Microsoft only needed to go through SCO to hide their involvement in the case. If they hadn't cared about a possible DoJ investigation MS could have simply bought SCO and brought the suit themselves. Also, SCO's main lawsuit was against IBM, the complete opposite of a "scrappy start-up".
I'm not entirely certain why, but the logic you employ here strikes me as very similar to the justifications used to support the Citizens United ruling.
The abuse of the legal system is, from my perspective, extremely tied to the fiscal means of the involved parties. I say this having been called to potentially be on a jury involving a claim of breach of confidentiality over a Rothko painting, asking for more than $30 million (eventually the jury verdict was a pyrrhic victory of $500,000 - likely the cost of the suit in the first place).
I guess what I'm saying is that for small-time folks, even judgments in small-claims court are tenuous in enforcement, because...well...there's not enough money involved for authorities and other entities to follow through. To me that's a distortion of the purpose of the legal system, and one where money certainly plays a role. Rather, economic inequality may result in justice inequality (a study of this would be very helpful).
I'm not entirely certain why, but the logic you employ here strikes me as very similar to the justifications used to support the Citizens United ruling.
I'm not certain why, either, seeing as how Citizens United was about core political speech, Federal government censorship of a video about a candidate for federal office, which if the First Amendment, specifically:
Congress shall make no law ... abridging the freedom of speech, or of the press
Means anything, it means such speech cannot be abridged.
I guess I mean in practical outcomes - that money equates to speech, therefore freedom of money in politics has done the exact opposite of campaign finance reform.
The only speech I'm talking about, the only speech which was the subject of Citizens United, is core political speech.
In that context, in the traditional US context, there's no "fraud", AKA criminal libel. Although I don't agree with the extremes of New York Times Co. v. Sullivan, which removed useful feedback in the system in the civil law arena, current case law makes protection of core political speech all but "absolute".
"There was a rumor going around the circle of journalists, and while I was the one who started the rumor, its existence meant I could report it as a fact."
My gut tells me that this is bad. However, intellectually I know that our court system is heavily skewed towards people and organizations with lots of money. So if this is a tool to help level the playing field, I'm all for it. If this swamps the courts, all the better, because that will force legislators to act, which will then cause a debate, which will be useful to society.
"If this swamps the courts, all the better, because that will force legislators to act, which will then cause a debate, which will be useful to society."
Considering the amount of problems that currently exist and that forced nobody to do much, I don't think the "if <bad thing>, then <debate> and <better society>" idea is a particularly good bet.
The theory is that some system is inherently bad or broken but people in general don't quite realize it, so if it gets worse it will be more obviously bad and then they'll then actually deal with it. Although sometimes this kind of behavior does happen (for example, someone choosing to go to a doctor only after an illness takes a serious turn for the worse), it seems like a risky theory of social change.

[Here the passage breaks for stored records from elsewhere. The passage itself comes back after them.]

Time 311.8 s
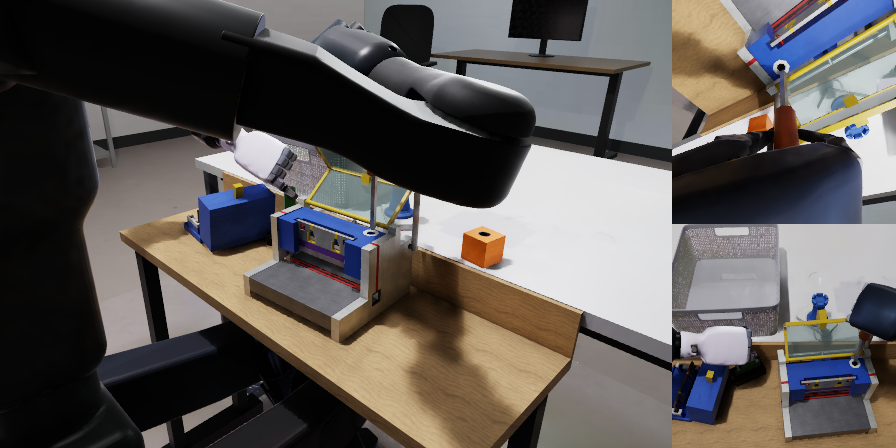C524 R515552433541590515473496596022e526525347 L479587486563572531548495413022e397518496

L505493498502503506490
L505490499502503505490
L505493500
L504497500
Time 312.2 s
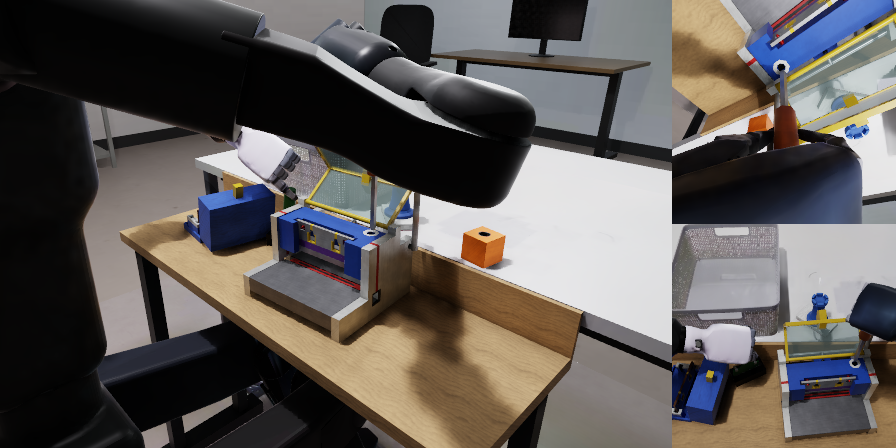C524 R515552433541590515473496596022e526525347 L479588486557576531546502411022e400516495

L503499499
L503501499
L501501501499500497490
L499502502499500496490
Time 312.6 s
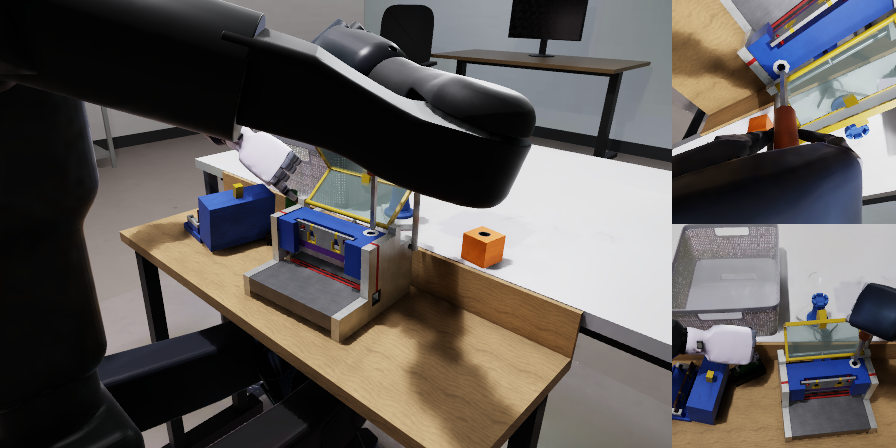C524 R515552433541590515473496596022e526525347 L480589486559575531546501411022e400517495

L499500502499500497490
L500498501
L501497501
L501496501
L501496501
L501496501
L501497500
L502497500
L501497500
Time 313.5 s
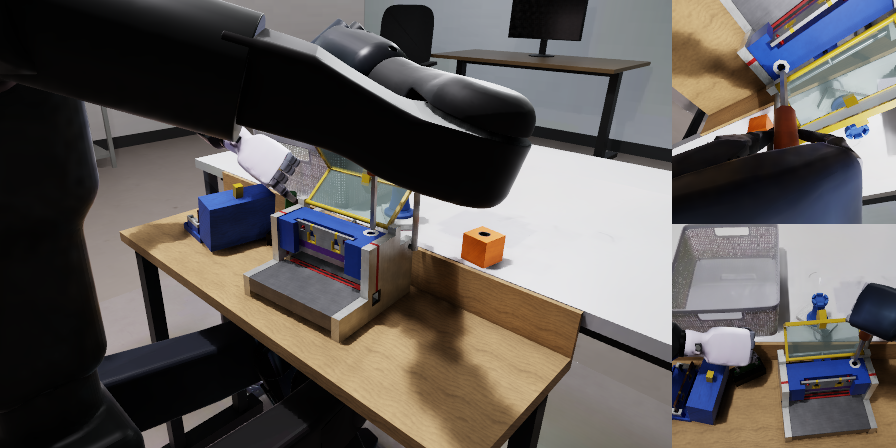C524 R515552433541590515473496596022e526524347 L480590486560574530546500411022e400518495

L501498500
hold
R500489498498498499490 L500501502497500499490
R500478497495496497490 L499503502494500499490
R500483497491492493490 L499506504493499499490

Maybe the powers or institutions you oppose are more entrenched or more adaptable than you expect, or maybe the public is less sympathetic to your analysis of the situation than you expect, or less motivated or more defeatist.
It implicitly and falsely assumes that everybody will agree on what the solution is. In the presence of differences brought on not merely by "false consciousness" but by legitimate differences in opinions and desires, it fails the basic Kantian imperative to not do something that breaks society if everybody does it, because it means that everybody who disagrees with some policy, which is always somebody, should try to break things, rather than fix things. In the local vernacular, this "scales poorly".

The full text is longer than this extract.